ETCD FreiZeitReiter: Mittlerweile ist der Fahrer verpflichtet, für eine tiergerechte Einstreu beim Transport zu sorgen. Welche Einstreu hat sich bewährt und welche nicht?

Uta König von Borstel: Auch hier liegen mir keine wissenschaftlichen Studien zu vor aber drei Dinge sind wichtig:
- rutschfest, gesundheitlich + aus Umweltchutzssicht unbedenklich
- gute Saugfähigkeit (auch von StVO vorgeschrieben, da Fahrzeuge keine Flüssigkeiten verlieren dürfen)
- Bekanntheit für das Pferd. Pferde haben einen sehr empfindsamen Geruchssinn. Möglicherweise kann Einstreu aus der eigenen Box helfen, die Akzeptanz des Hängers zu erhöhen/ den Stress zu reduzieren.

ETCD FreiZeitReiter: Wie ist es mit der ersten Fahrt des neu gekauften Pferdes: Welche Empfehlungen haben sich bewährt? (Ggf. auch Absetzer)
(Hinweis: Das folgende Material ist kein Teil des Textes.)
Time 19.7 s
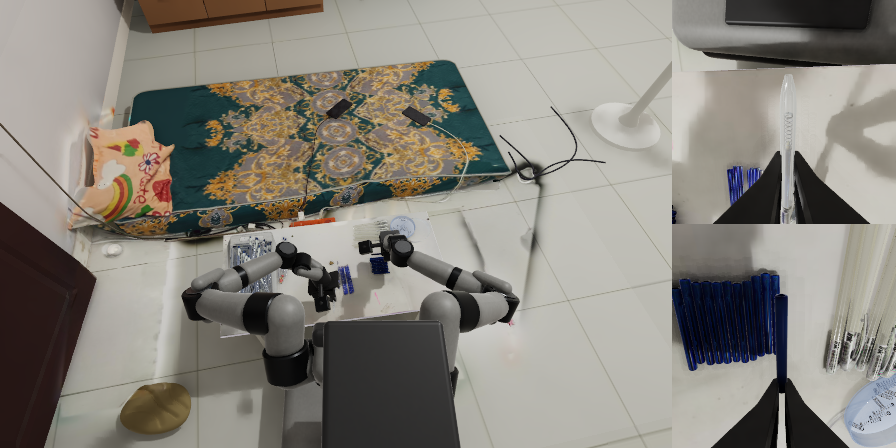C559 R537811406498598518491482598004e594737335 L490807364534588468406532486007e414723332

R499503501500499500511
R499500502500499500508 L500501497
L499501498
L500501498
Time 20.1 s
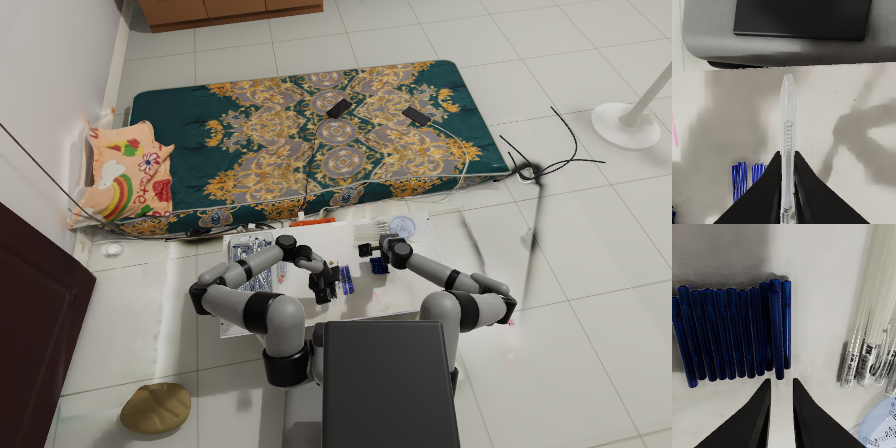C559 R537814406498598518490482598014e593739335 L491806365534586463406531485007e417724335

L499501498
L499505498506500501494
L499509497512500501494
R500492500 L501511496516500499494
Uta König von Borstel: Im Idealfall gerade beim jungen Pferd / einem Pferd, was das Alleinsein nicht kennt, einen ruhigen, verträglichen Gefährten auf die Fahrt mitnehmen. 

ETCD FreiZeitReiter: Wie steht es um Transportgamaschen, Decken und Sicherheitshalfter - Wie viel Sicherheit bietet Zubehör wirklich und was ist Wunschdenken?

Uta König von Borstel: Jedes Zubehör am Pferd birgt immer auch die Gefahr des Festhängens. Daher bin ich da etwas vorsichtig, was die Schutzwirkung betrifft.